While we were waiting for them to take her back, Valerie said something that I thought was a bit funny..not ha ha, but just interesting: she thanked me for letting her do this. It took me back a bit. I think I understand why she said it, but in all honesty, this is something she wants and I am just her support. I want to help her get to where she wants to be. I want only the best for her. We have been best friends for over 35 years and partners for over 12. Because of my commitment to her as a friend and partner, and because I love her I will do anything to help her achieve that goal. I know it’s not going to be an easy road; it’s a major lifestyle change. And it won’t be easy for me either. I am an enabler by nature. I call myself a “hunter/gatherer” but I know that Valerie needs to do most of this by herself. I am going to be there for her every step of the way. I know we will both come out on the other side of this together and happy. I will need to push her a bit and she may not be happy with me at times, but dems the breaks. 🙂

The doctor came out about 5pm and showed me the pictures from the surgery. He had been worried that she had a hiatal hernia too. Valerie hasn’t had any issues, but he felt a really hard lump at the top of the incision from her gallbladder surgery years ago. Turns out she had three hernias! He said the other techs in the operating room kept saying “and she wasn’t in any pain?” She’s a tough cookie, to be sure. The Dr. was able to repair one of the three, and reduce the scar tissue on the others.
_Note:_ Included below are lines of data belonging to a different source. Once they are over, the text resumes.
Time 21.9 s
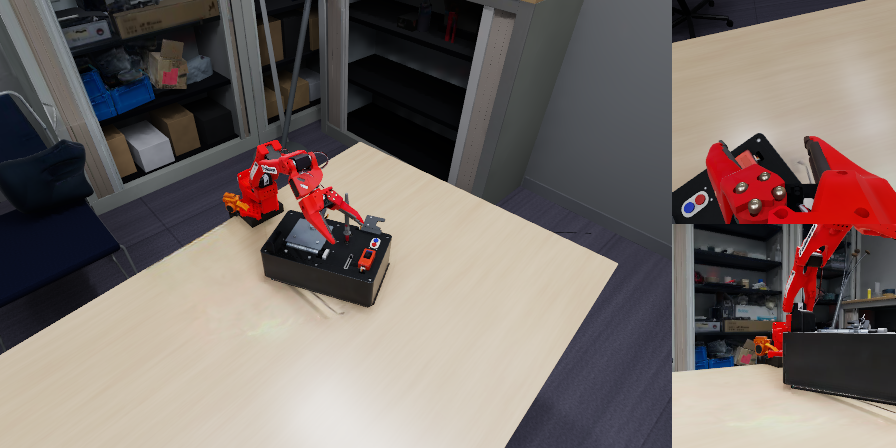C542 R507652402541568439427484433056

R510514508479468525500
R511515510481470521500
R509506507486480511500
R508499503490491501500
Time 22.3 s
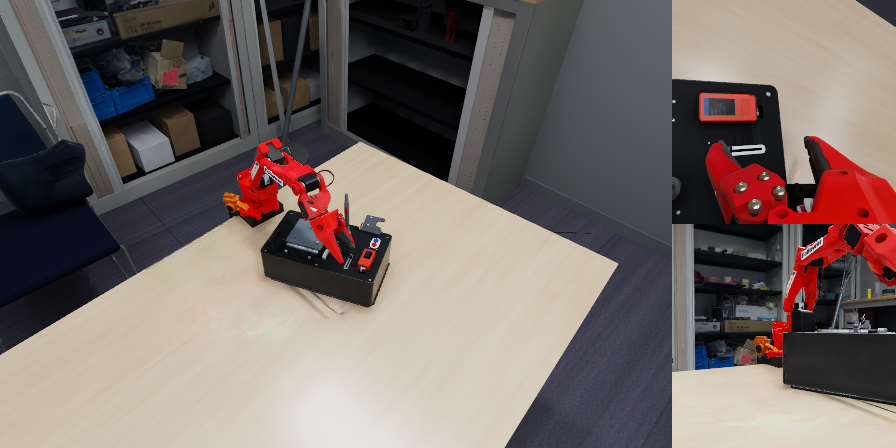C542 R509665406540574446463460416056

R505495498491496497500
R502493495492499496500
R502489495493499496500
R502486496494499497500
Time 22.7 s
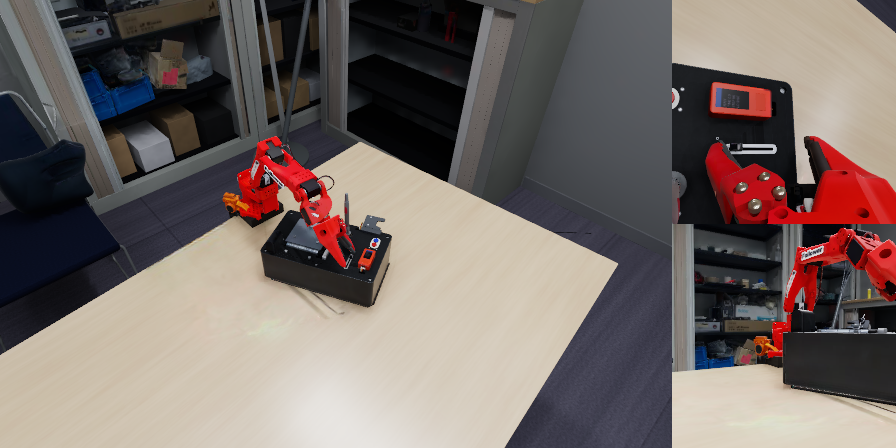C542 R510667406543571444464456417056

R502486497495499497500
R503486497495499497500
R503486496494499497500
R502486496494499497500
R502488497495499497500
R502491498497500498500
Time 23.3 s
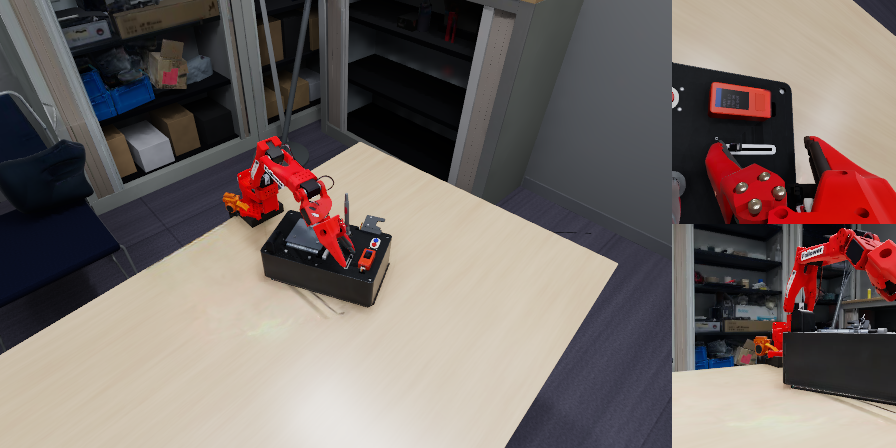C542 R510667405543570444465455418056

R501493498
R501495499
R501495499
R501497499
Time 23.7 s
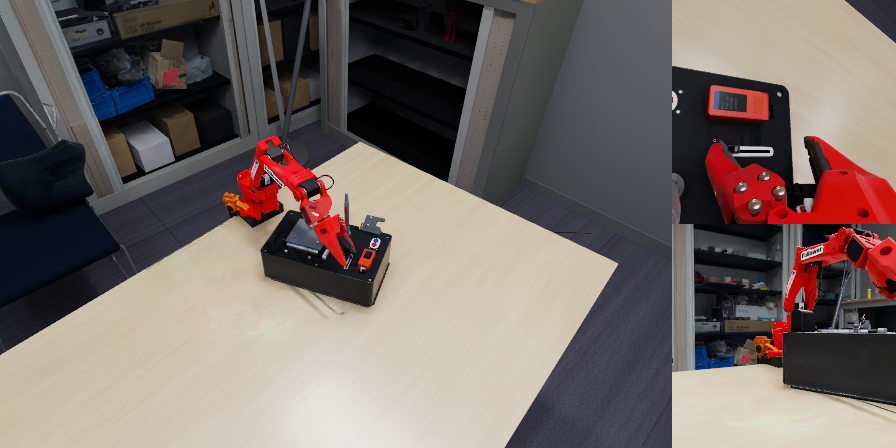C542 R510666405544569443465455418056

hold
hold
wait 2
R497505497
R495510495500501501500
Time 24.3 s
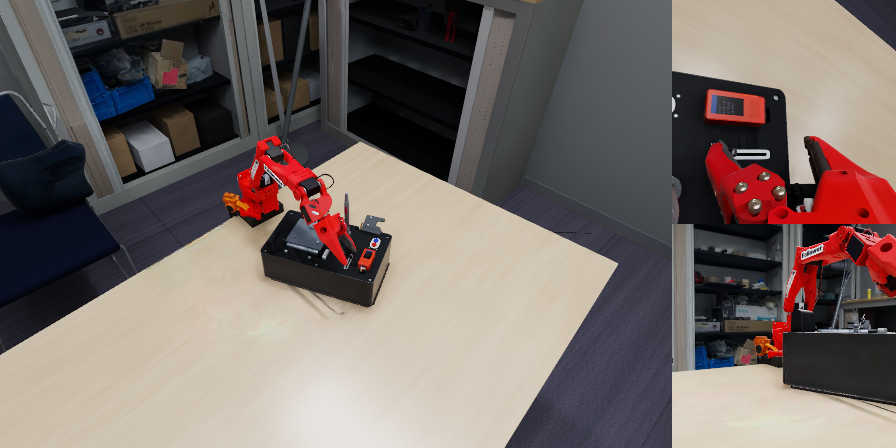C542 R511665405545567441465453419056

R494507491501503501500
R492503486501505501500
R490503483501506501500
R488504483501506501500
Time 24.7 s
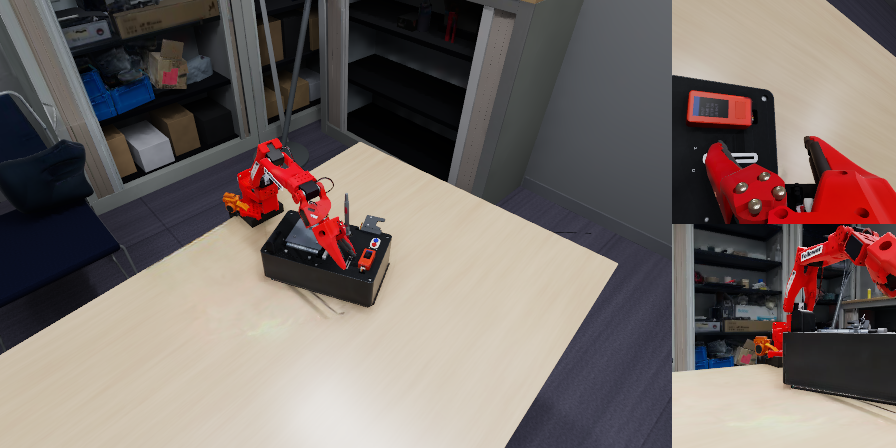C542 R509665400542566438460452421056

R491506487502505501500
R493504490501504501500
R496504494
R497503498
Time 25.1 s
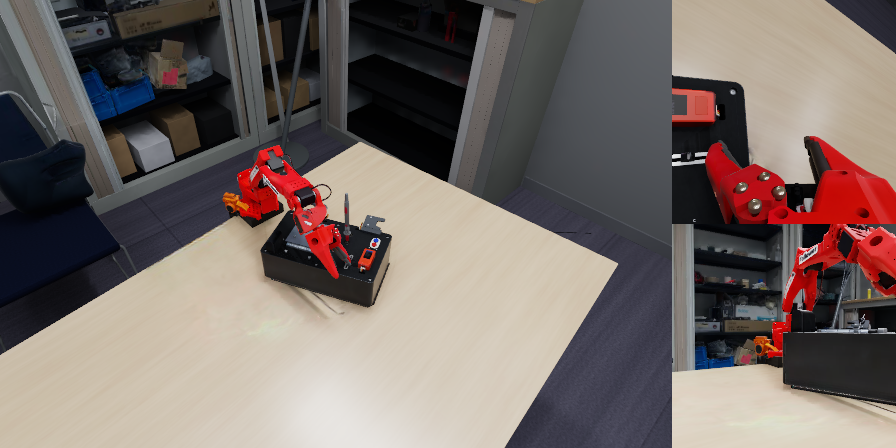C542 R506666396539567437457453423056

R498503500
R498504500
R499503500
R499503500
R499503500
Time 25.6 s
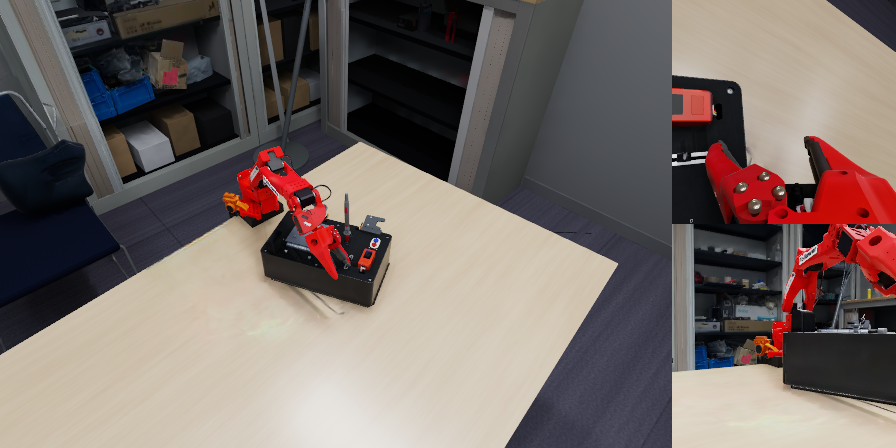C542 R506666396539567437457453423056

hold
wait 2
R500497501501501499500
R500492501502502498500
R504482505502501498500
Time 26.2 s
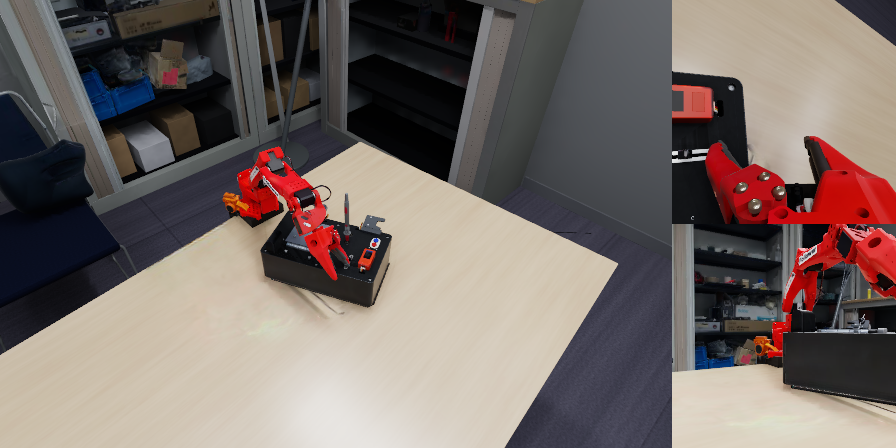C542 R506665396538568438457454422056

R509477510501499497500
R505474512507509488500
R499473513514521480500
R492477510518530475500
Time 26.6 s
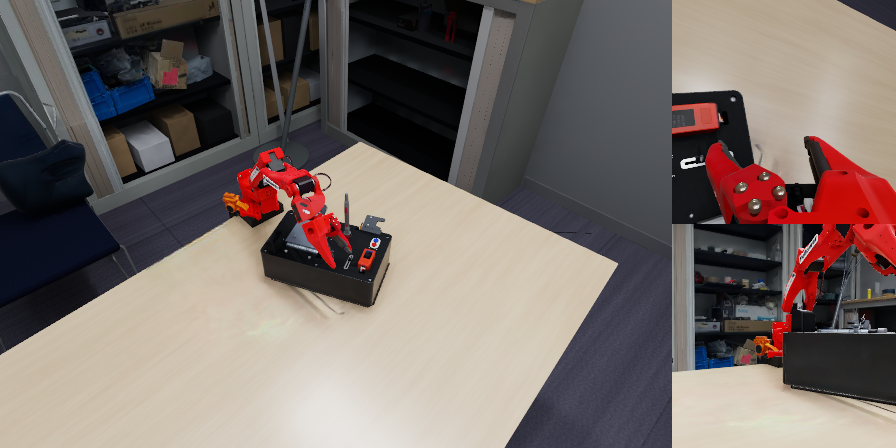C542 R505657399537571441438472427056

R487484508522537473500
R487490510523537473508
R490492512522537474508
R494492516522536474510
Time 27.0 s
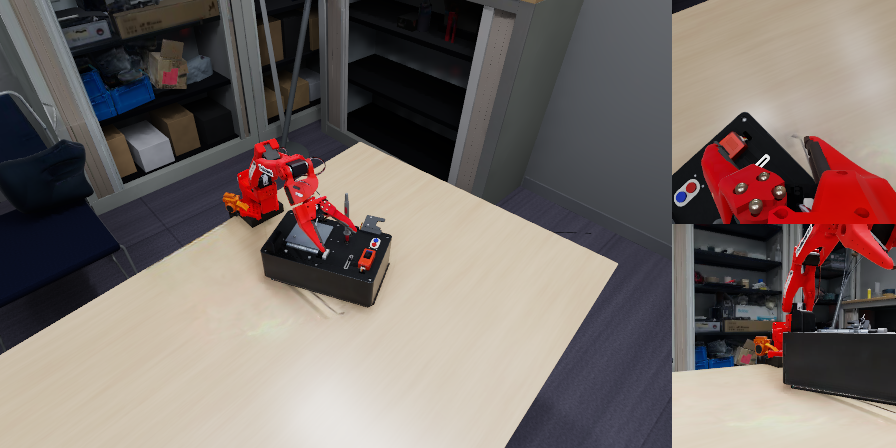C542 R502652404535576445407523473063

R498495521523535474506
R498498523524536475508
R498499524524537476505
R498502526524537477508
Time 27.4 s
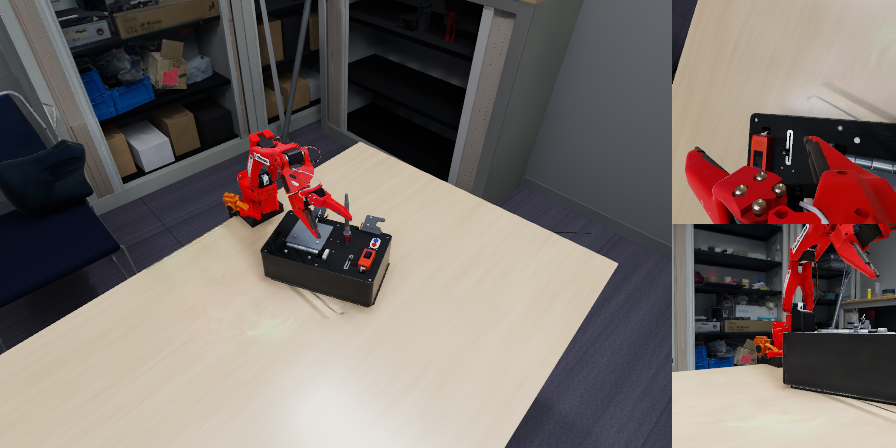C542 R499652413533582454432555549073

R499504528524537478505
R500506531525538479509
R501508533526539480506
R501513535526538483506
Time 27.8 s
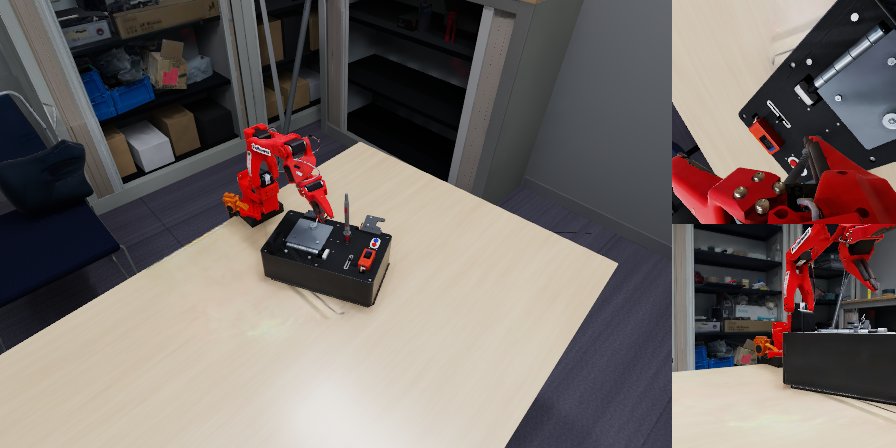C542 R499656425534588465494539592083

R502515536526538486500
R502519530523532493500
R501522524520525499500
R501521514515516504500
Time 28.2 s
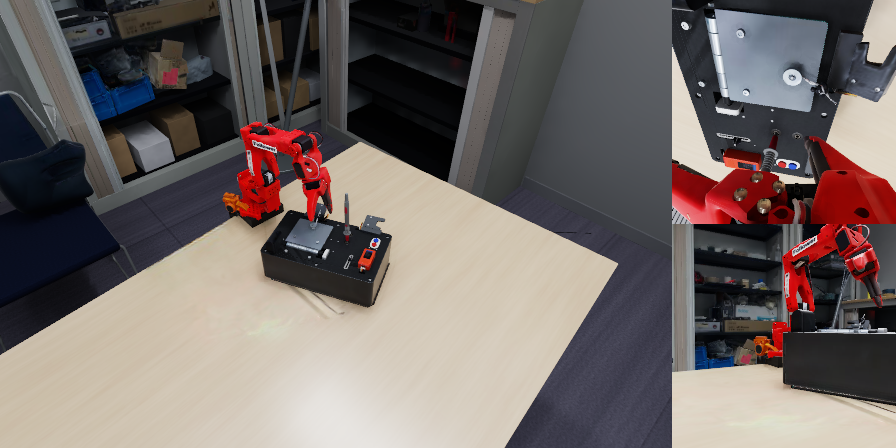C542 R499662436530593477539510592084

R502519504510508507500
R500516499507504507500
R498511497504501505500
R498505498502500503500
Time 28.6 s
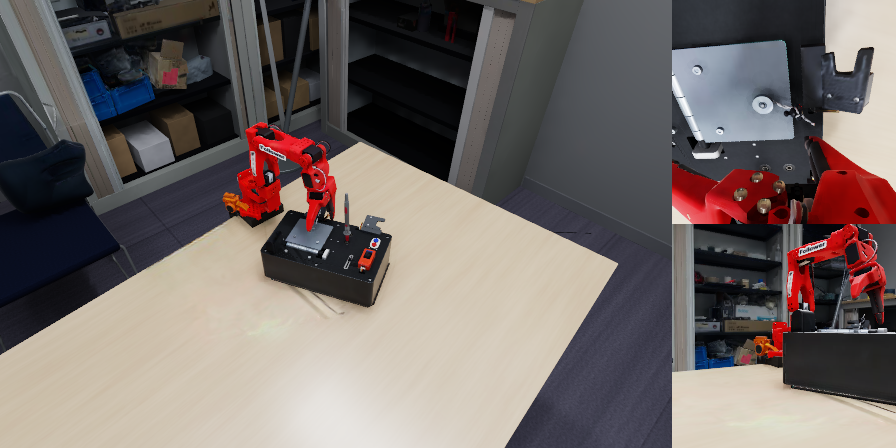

He said typically he would repair the upper one, but to do so properly it would require a mesh and he doesn’t want to introduce a foreign body when he took out a good portion of the stomach. He said if it give her problems we can go in and fix it later, he just wants her to heal more from the bypass first. Even though I had good feelings about the outcome and expected exactly what I heard, I was very relieved to have him tell me all that. Now I just have to wait a few hours before I can see her. I will only get to see her for about an hour and then I’ll get kicked out only to have to pick her up between 5 and 6 am tomorrow. I am looking forward to seeing her and getting here home to start the next part of the adventure!